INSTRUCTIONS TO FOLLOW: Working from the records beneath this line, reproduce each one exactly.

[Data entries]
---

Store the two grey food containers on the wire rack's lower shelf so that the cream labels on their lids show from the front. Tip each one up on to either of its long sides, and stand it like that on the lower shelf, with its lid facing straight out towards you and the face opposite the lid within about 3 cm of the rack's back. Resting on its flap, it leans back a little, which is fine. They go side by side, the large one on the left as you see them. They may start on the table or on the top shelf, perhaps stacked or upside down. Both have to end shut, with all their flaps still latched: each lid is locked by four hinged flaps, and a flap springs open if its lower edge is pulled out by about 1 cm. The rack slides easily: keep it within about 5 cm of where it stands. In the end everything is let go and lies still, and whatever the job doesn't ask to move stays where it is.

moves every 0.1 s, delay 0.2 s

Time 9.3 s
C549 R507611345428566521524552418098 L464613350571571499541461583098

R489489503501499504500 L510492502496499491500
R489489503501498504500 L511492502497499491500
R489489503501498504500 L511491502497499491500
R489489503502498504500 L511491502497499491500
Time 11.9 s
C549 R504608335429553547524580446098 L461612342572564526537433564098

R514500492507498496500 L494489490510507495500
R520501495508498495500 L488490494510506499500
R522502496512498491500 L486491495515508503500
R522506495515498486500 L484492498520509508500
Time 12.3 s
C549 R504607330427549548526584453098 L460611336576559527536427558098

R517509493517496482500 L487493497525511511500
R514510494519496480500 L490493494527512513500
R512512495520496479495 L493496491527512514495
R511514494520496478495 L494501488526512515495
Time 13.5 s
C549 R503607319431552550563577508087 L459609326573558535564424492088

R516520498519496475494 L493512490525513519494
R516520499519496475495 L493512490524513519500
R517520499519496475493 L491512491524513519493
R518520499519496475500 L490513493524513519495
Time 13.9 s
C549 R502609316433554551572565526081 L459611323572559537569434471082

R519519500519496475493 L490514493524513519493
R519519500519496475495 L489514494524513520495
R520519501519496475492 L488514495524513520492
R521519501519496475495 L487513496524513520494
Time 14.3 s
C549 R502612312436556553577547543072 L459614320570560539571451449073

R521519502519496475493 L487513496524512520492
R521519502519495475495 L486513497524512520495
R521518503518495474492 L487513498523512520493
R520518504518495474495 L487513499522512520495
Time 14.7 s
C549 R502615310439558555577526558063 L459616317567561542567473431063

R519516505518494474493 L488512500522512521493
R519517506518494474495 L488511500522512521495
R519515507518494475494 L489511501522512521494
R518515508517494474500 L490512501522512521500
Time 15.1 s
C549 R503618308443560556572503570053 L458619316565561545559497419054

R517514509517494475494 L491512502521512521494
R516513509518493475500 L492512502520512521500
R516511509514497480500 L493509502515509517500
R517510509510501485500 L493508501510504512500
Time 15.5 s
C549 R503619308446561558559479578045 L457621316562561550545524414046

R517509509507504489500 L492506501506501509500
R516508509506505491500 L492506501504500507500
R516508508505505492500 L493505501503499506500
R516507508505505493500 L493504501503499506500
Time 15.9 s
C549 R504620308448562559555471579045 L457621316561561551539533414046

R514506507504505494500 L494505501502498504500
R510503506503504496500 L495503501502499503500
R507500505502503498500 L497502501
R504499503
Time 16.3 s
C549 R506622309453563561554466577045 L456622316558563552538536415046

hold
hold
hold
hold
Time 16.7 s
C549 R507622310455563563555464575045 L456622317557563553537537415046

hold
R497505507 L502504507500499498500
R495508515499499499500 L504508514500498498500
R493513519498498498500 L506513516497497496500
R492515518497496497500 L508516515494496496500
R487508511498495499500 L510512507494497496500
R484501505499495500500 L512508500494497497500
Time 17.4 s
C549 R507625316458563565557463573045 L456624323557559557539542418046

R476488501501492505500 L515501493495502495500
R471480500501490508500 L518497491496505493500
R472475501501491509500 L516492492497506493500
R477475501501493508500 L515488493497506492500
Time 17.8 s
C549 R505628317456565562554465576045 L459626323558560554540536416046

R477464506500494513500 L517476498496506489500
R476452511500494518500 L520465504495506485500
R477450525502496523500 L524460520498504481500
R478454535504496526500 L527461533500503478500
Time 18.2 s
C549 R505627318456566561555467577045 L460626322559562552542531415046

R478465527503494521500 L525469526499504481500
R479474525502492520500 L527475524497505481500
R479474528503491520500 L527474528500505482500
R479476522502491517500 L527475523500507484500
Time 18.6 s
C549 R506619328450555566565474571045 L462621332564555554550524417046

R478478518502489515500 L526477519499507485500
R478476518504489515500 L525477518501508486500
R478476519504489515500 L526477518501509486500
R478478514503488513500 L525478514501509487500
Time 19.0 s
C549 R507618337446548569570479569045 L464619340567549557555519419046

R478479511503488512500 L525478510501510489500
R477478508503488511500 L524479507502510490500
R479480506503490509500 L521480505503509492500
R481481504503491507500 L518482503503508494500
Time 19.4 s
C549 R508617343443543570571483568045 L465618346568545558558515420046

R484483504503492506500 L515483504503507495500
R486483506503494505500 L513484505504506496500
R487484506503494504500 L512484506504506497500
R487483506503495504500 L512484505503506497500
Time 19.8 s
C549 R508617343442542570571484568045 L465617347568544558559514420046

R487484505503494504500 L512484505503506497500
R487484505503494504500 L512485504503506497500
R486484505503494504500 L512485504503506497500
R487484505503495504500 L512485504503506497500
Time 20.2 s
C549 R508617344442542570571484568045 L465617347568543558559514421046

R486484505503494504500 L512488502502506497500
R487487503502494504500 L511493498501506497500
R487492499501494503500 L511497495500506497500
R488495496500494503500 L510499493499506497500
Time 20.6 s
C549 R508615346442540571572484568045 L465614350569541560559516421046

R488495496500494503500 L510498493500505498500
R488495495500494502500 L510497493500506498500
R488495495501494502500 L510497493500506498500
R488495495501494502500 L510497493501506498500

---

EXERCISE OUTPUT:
Store the two grey food containers on the wire rack's lower shelf so that the cream labels on their lids show from the front. Tip each one up on to either of its long sides, and stand it like that on the lower shelf, with its lid facing straight out towards you and the face opposite the lid within about 3 cm of the rack's back. Resting on its flap, it leans back a little, which is fine. They go side by side, the large one on the left as you see them. They may start on the table or on the top shelf, perhaps stacked or upside down. Both have to end shut, with all their flaps still latched: each lid is locked by four hinged flaps, and a flap springs open if its lower edge is pulled out by about 1 cm. The rack slides easily: keep it within about 5 cm of where it stands. In the end everything is let go and lies still, and whatever the job doesn't ask to move stays where it is.

moves every 0.1 s, delay 0.2 s

Time 9.3 s
C549 R507611345428566521524552418098 L464613350571571499541461583098

R489489503501499504500 L510492502496499491500
R489489503501498504500 L511492502497499491500
R489489503501498504500 L511491502497499491500
R489489503502498504500 L511491502497499491500
Time 11.9 s
C549 R504608335429553547524580446098 L461612342572564526537433564098

R514500492507498496500 L494489490510507495500
R520501495508498495500 L488490494510506499500
R522502496512498491500 L486491495515508503500
R522506495515498486500 L484492498520509508500
Time 12.3 s
C549 R504607330427549548526584453098 L460611336576559527536427558098

R517509493517496482500 L487493497525511511500
R514510494519496480500 L490493494527512513500
R512512495520496479495 L493496491527512514495
R511514494520496478495 L494501488526512515495
Time 13.5 s
C549 R503607319431552550563577508087 L459609326573558535564424492088

R516520498519496475494 L493512490525513519494
R516520499519496475495 L493512490524513519500
R517520499519496475493 L491512491524513519493
R518520499519496475500 L490513493524513519495
Time 13.9 s
C549 R502609316433554551572565526081 L459611323572559537569434471082

R519519500519496475493 L490514493524513519493
R519519500519496475495 L489514494524513520495
R520519501519496475492 L488514495524513520492
R521519501519496475495 L487513496524513520494
Time 14.3 s
C549 R502612312436556553577547543072 L459614320570560539571451449073

R521519502519496475493 L487513496524512520492
R521519502519495475495 L486513497524512520495
R521518503518495474492 L487513498523512520493
R520518504518495474495 L487513499522512520495
Time 14.7 s
C549 R502615310439558555577526558063 L459616317567561542567473431063

R519516505518494474493 L488512500522512521493
R519517506518494474495 L488511500522512521495
R519515507518494475494 L489511501522512521494
R518515508517494474500 L490512501522512521500
Time 15.1 s
C549 R503618308443560556572503570053 L458619316565561545559497419054

R517514509517494475494 L491512502521512521494
R516513509518493475500 L492512502520512521500
R516511509514497480500 L493509502515509517500
R517510509510501485500 L493508501510504512500
Time 15.5 s
C549 R503619308446561558559479578045 L457621316562561550545524414046

R517509509507504489500 L492506501506501509500
R516508509506505491500 L492506501504500507500
R516508508505505492500 L493505501503499506500
R516507508505505493500 L493504501503499506500
Time 15.9 s
C549 R504620308448562559555471579045 L457621316561561551539533414046

R514506507504505494500 L494505501502498504500
R510503506503504496500 L495503501502499503500
R507500505502503498500 L497502501
R504499503
Time 16.3 s
C549 R506622309453563561554466577045 L456622316558563552538536415046

hold
hold
hold
hold
Time 16.7 s
C549 R507622310455563563555464575045 L456622317557563553537537415046

hold
R497505507 L502504507500499498500
R495508515499499499500 L504508514500498498500
R493513519498498498500 L506513516497497496500
R492515518497496497500 L508516515494496496500
R487508511498495499500 L510512507494497496500
R484501505499495500500 L512508500494497497500
Time 17.4 s
C549 R507625316458563565557463573045 L456624323557559557539542418046

R476488501501492505500 L515501493495502495500
R471480500501490508500 L518497491496505493500
R472475501501491509500 L516492492497506493500
R477475501501493508500 L515488493497506492500
Time 17.8 s
C549 R505628317456565562554465576045 L459626323558560554540536416046

R477464506500494513500 L517476498496506489500
R476452511500494518500 L520465504495506485500
R477450525502496523500 L524460520498504481500
R478454535504496526500 L527461533500503478500
Time 18.2 s
C549 R505627318456566561555467577045 L460626322559562552542531415046

R478465527503494521500 L525469526499504481500
R479474525502492520500 L527475524497505481500
R479474528503491520500 L527474528500505482500
R479476522502491517500 L527475523500507484500
Time 18.6 s
C549 R506619328450555566565474571045 L462621332564555554550524417046

R478478518502489515500 L526477519499507485500
R478476518504489515500 L525477518501508486500
R478476519504489515500 L526477518501509486500
R478478514503488513500 L525478514501509487500
Time 19.0 s
C549 R507618337446548569570479569045 L464619340567549557555519419046

R478479511503488512500 L525478510501510489500
R477478508503488511500 L524479507502510490500
R479480506503490509500 L521480505503509492500
R481481504503491507500 L518482503503508494500
Time 19.4 s
C549 R508617343443543570571483568045 L465618346568545558558515420046

R484483504503492506500 L515483504503507495500
R486483506503494505500 L513484505504506496500
R487484506503494504500 L512484506504506497500
R487483506503495504500 L512484505503506497500
Time 19.8 s
C549 R508617343442542570571484568045 L465617347568544558559514420046

R487484505503494504500 L512484505503506497500
R487484505503494504500 L512485504503506497500
R486484505503494504500 L512485504503506497500
R487484505503495504500 L512485504503506497500
Time 20.2 s
C549 R508617344442542570571484568045 L465617347568543558559514421046

R486484505503494504500 L512488502502506497500
R487487503502494504500 L511493498501506497500
R487492499501494503500 L511497495500506497500
R488495496500494503500 L510499493499506497500
Time 20.6 s
C549 R508615346442540571572484568045 L465614350569541560559516421046

R488495496500494503500 L510498493500505498500
R488495495500494502500 L510497493500506498500
R488495495501494502500 L510497493500506498500
R488495495501494502500 L510497493501506498500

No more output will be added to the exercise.